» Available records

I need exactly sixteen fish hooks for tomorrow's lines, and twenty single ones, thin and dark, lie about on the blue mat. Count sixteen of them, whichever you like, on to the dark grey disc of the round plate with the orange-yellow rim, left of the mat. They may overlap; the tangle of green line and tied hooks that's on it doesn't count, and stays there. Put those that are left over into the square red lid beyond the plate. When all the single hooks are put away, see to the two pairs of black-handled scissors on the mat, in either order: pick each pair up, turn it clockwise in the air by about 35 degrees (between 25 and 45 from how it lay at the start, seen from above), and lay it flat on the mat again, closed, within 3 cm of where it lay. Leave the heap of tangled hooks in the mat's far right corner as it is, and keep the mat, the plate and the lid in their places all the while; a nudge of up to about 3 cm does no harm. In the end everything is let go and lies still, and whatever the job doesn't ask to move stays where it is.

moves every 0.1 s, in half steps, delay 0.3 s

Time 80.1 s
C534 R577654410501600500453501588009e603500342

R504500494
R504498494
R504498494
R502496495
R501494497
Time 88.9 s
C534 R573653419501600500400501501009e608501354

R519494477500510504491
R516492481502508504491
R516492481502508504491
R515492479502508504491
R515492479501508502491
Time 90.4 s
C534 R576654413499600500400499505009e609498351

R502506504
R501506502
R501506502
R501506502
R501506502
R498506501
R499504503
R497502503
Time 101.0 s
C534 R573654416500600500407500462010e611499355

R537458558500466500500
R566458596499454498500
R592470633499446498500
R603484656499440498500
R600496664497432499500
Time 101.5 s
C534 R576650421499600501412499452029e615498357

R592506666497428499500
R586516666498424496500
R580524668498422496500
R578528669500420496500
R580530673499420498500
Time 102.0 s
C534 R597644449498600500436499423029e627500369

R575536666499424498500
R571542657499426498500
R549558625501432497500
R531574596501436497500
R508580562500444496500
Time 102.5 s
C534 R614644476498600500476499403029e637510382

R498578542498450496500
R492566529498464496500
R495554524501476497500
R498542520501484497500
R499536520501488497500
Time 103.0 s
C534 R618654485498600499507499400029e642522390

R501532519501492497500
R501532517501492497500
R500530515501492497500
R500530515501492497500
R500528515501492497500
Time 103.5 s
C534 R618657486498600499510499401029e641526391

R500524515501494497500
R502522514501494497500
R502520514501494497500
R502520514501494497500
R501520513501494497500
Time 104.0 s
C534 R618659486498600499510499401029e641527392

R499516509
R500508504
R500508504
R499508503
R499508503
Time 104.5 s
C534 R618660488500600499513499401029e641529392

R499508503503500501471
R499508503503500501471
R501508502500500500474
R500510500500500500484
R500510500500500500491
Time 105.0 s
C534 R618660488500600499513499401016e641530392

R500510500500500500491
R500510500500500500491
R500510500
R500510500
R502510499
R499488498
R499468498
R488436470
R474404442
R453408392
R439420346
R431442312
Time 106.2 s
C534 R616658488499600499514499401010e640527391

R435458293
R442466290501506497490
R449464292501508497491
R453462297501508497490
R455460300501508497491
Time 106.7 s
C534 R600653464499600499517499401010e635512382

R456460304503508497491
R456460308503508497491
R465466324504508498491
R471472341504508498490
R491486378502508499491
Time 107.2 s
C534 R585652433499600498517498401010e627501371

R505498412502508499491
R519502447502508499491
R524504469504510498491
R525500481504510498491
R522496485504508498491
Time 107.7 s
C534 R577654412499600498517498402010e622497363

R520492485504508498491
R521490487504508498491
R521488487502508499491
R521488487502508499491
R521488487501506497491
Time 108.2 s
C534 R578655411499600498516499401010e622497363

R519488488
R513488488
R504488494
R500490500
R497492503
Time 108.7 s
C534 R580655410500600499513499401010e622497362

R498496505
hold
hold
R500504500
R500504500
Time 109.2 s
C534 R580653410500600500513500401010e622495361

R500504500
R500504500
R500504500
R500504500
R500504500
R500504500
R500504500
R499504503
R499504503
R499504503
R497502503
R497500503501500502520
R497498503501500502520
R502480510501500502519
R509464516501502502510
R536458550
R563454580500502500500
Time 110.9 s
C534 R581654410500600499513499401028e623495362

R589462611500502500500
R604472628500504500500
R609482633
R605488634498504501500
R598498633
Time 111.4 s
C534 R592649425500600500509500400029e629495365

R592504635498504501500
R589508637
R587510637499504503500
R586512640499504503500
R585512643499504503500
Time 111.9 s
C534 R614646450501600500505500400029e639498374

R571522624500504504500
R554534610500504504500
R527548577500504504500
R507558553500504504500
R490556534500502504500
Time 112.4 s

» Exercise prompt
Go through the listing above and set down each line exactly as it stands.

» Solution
I need exactly sixteen fish hooks for tomorrow's lines, and twenty single ones, thin and dark, lie about on the blue mat. Count sixteen of them, whichever you like, on to the dark grey disc of the round plate with the orange-yellow rim, left of the mat. They may overlap; the tangle of green line and tied hooks that's on it doesn't count, and stays there. Put those that are left over into the square red lid beyond the plate. When all the single hooks are put away, see to the two pairs of black-handled scissors on the mat, in either order: pick each pair up, turn it clockwise in the air by about 35 degrees (between 25 and 45 from how it lay at the start, seen from above), and lay it flat on the mat again, closed, within 3 cm of where it lay. Leave the heap of tangled hooks in the mat's far right corner as it is, and keep the mat, the plate and the lid in their places all the while; a nudge of up to about 3 cm does no harm. In the end everything is let go and lies still, and whatever the job doesn't ask to move stays where it is.

moves every 0.1 s, in half steps, delay 0.3 s

Time 80.1 s
C534 R577654410501600500453501588009e603500342

R504500494
R504498494
R504498494
R502496495
R501494497
Time 88.9 s
C534 R573653419501600500400501501009e608501354

R519494477500510504491
R516492481502508504491
R516492481502508504491
R515492479502508504491
R515492479501508502491
Time 90.4 s
C534 R576654413499600500400499505009e609498351

R502506504
R501506502
R501506502
R501506502
R501506502
R498506501
R499504503
R497502503
Time 101.0 s
C534 R573654416500600500407500462010e611499355

R537458558500466500500
R566458596499454498500
R592470633499446498500
R603484656499440498500
R600496664497432499500
Time 101.5 s
C534 R576650421499600501412499452029e615498357

R592506666497428499500
R586516666498424496500
R580524668498422496500
R578528669500420496500
R580530673499420498500
Time 102.0 s
C534 R597644449498600500436499423029e627500369

R575536666499424498500
R571542657499426498500
R549558625501432497500
R531574596501436497500
R508580562500444496500
Time 102.5 s
C534 R614644476498600500476499403029e637510382

R498578542498450496500
R492566529498464496500
R495554524501476497500
R498542520501484497500
R499536520501488497500
Time 103.0 s
C534 R618654485498600499507499400029e642522390

R501532519501492497500
R501532517501492497500
R500530515501492497500
R500530515501492497500
R500528515501492497500
Time 103.5 s
C534 R618657486498600499510499401029e641526391

R500524515501494497500
R502522514501494497500
R502520514501494497500
R502520514501494497500
R501520513501494497500
Time 104.0 s
C534 R618659486498600499510499401029e641527392

R499516509
R500508504
R500508504
R499508503
R499508503
Time 104.5 s
C534 R618660488500600499513499401029e641529392

R499508503503500501471
R499508503503500501471
R501508502500500500474
R500510500500500500484
R500510500500500500491
Time 105.0 s
C534 R618660488500600499513499401016e641530392

R500510500500500500491
R500510500500500500491
R500510500
R500510500
R502510499
R499488498
R499468498
R488436470
R474404442
R453408392
R439420346
R431442312
Time 106.2 s
C534 R616658488499600499514499401010e640527391

R435458293
R442466290501506497490
R449464292501508497491
R453462297501508497490
R455460300501508497491
Time 106.7 s
C534 R600653464499600499517499401010e635512382

R456460304503508497491
R456460308503508497491
R465466324504508498491
R471472341504508498490
R491486378502508499491
Time 107.2 s
C534 R585652433499600498517498401010e627501371

R505498412502508499491
R519502447502508499491
R524504469504510498491
R525500481504510498491
R522496485504508498491
Time 107.7 s
C534 R577654412499600498517498402010e622497363

R520492485504508498491
R521490487504508498491
R521488487502508499491
R521488487502508499491
R521488487501506497491
Time 108.2 s
C534 R578655411499600498516499401010e622497363

R519488488
R513488488
R504488494
R500490500
R497492503
Time 108.7 s
C534 R580655410500600499513499401010e622497362

R498496505
hold
hold
R500504500
R500504500
Time 109.2 s
C534 R580653410500600500513500401010e622495361

R500504500
R500504500
R500504500
R500504500
R500504500
R500504500
R500504500
R499504503
R499504503
R499504503
R497502503
R497500503501500502520
R497498503501500502520
R502480510501500502519
R509464516501502502510
R536458550
R563454580500502500500
Time 110.9 s
C534 R581654410500600499513499401028e623495362

R589462611500502500500
R604472628500504500500
R609482633
R605488634498504501500
R598498633
Time 111.4 s
C534 R592649425500600500509500400029e629495365

R592504635498504501500
R589508637
R587510637499504503500
R586512640499504503500
R585512643499504503500
Time 111.9 s
C534 R614646450501600500505500400029e639498374

R571522624500504504500
R554534610500504504500
R527548577500504504500
R507558553500504504500
R490556534500502504500
Time 112.4 s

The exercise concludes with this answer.